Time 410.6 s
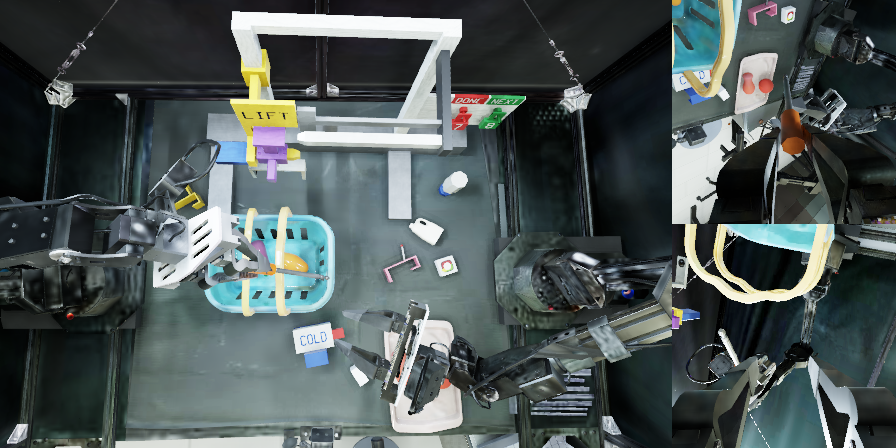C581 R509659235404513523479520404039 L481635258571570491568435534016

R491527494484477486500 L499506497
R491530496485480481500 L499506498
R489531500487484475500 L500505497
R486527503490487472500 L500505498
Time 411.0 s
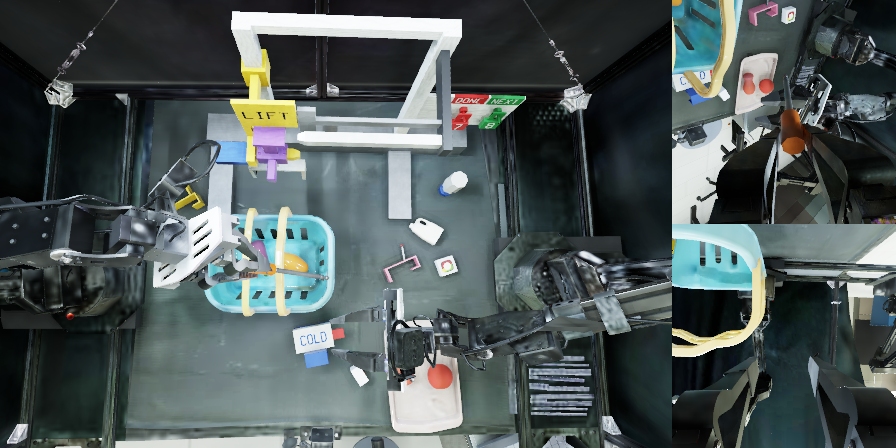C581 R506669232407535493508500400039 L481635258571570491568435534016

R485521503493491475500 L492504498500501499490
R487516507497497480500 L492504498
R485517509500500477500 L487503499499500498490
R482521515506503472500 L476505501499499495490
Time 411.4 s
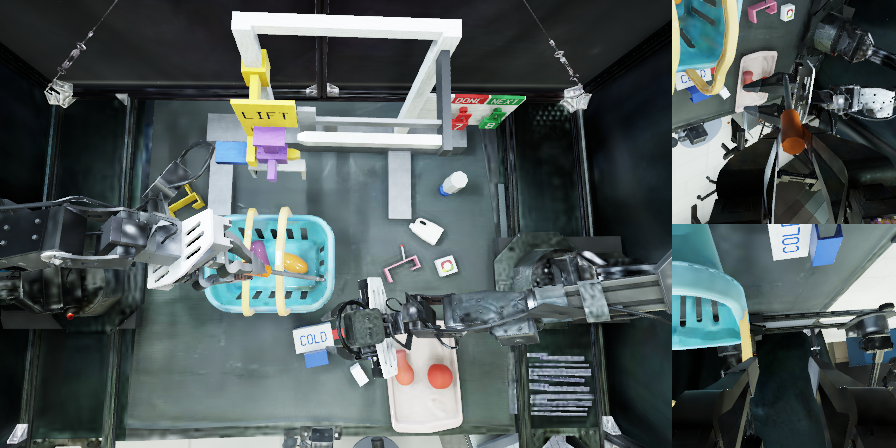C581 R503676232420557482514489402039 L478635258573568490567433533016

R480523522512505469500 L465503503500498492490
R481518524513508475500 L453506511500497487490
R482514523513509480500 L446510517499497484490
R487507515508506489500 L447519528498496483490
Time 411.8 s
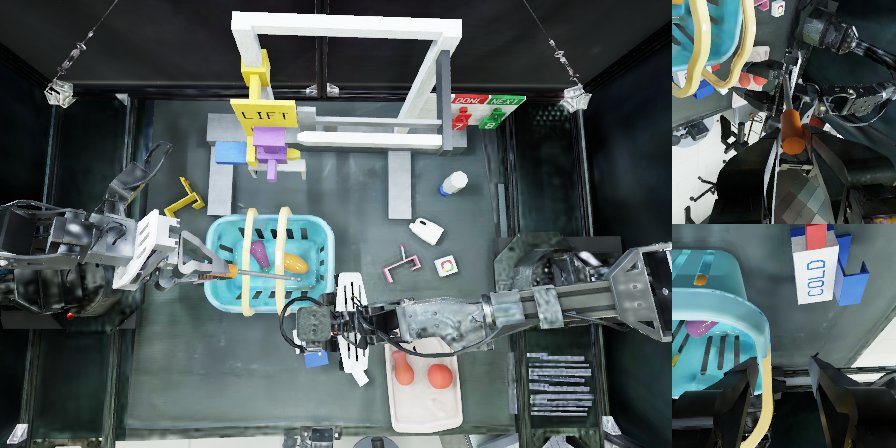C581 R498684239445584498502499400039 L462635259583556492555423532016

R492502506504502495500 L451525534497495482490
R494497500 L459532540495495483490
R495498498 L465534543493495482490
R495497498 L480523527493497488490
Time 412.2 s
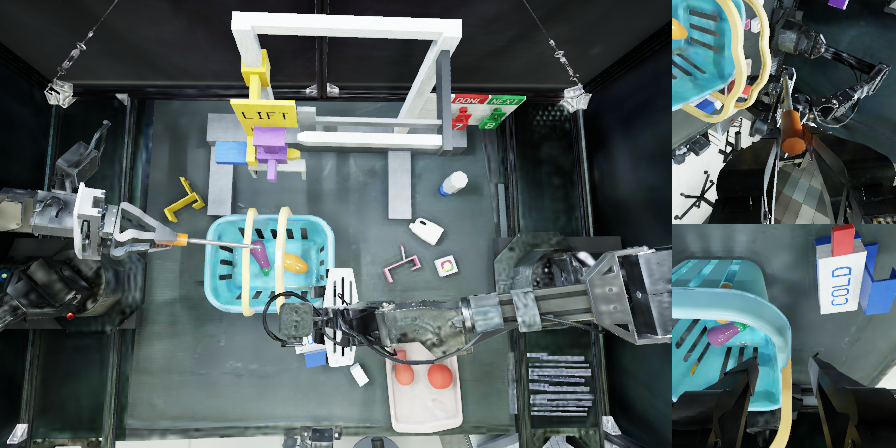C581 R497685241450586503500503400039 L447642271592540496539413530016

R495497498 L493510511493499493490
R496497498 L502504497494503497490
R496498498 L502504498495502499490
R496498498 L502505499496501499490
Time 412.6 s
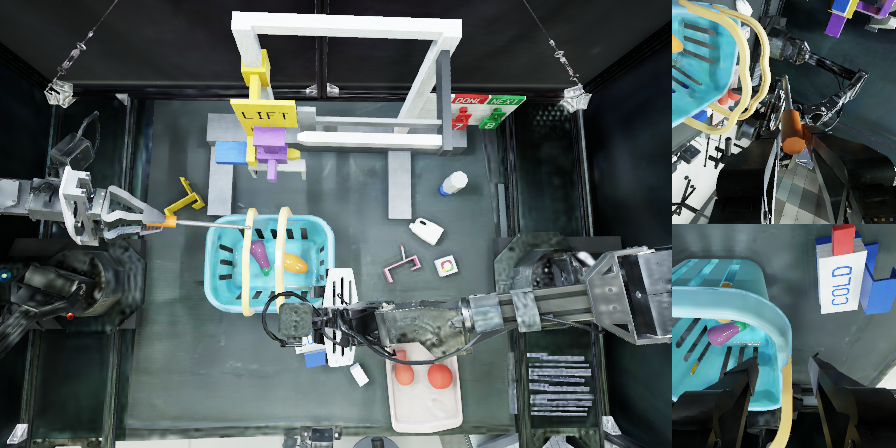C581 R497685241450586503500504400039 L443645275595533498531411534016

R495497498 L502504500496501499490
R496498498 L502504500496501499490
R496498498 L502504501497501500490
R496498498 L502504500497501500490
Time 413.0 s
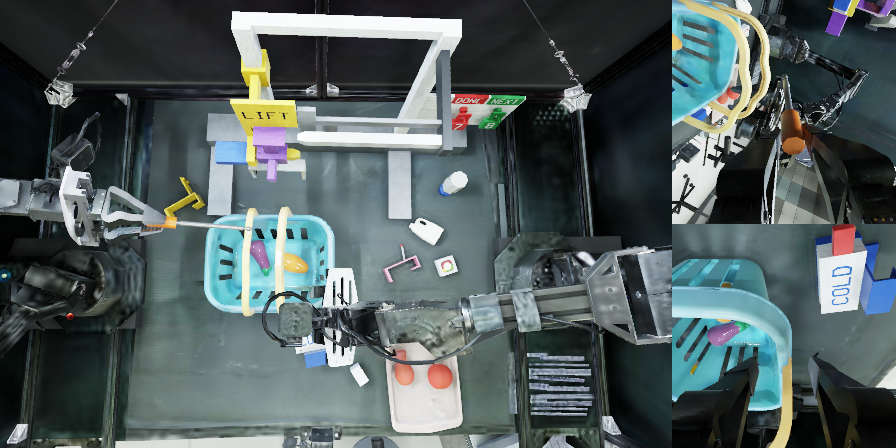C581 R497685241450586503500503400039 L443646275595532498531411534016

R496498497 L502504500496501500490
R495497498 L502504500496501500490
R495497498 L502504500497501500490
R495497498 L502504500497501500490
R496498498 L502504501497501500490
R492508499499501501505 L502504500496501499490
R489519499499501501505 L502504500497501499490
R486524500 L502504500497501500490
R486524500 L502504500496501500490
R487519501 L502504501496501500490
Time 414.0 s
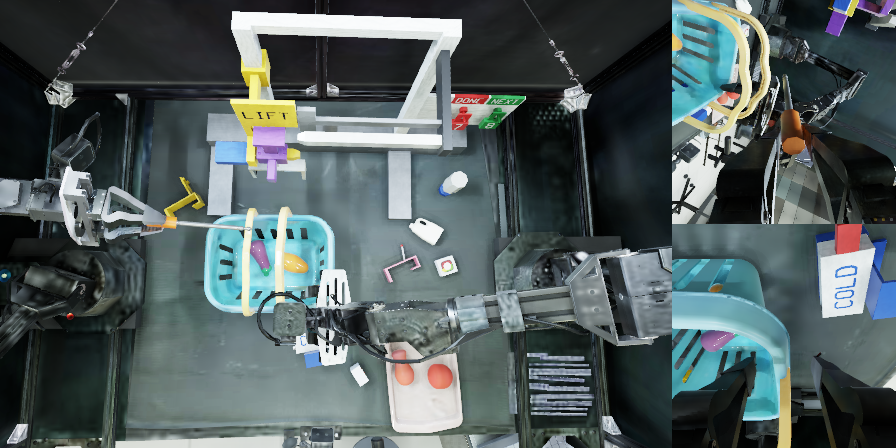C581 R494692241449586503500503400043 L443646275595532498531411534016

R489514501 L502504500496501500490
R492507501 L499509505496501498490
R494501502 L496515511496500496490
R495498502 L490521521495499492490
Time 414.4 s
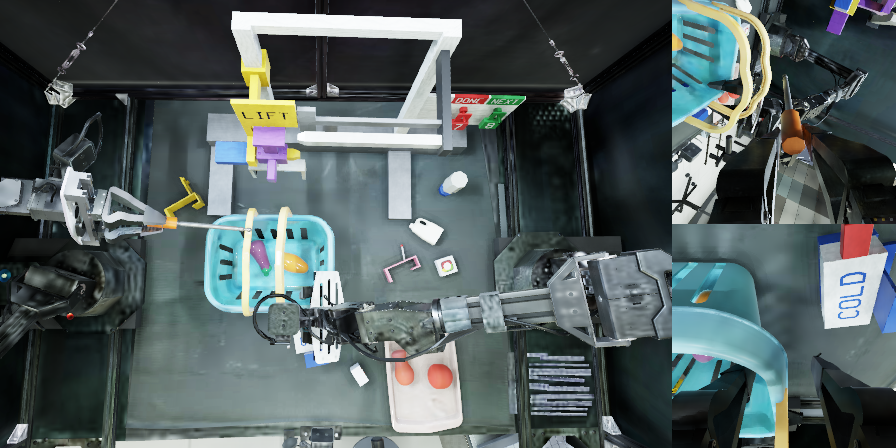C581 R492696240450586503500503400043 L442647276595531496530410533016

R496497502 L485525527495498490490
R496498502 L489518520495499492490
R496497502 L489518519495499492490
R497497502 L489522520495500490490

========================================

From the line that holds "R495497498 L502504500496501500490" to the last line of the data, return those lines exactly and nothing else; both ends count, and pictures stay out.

R495497498 L502504500496501500490
R495497498 L502504500497501500490
R495497498 L502504500497501500490
R496498498 L502504501497501500490
R492508499499501501505 L502504500496501499490
R489519499499501501505 L502504500497501499490
R486524500 L502504500497501500490
R486524500 L502504500496501500490
R487519501 L502504501496501500490
Time 414.0 s
C581 R494692241449586503500503400043 L443646275595532498531411534016

R489514501 L502504500496501500490
R492507501 L499509505496501498490
R494501502 L496515511496500496490
R495498502 L490521521495499492490
Time 414.4 s
C581 R492696240450586503500503400043 L442647276595531496530410533016

R496497502 L485525527495498490490
R496498502 L489518520495499492490
R496497502 L489518519495499492490
R497497502 L489522520495500490490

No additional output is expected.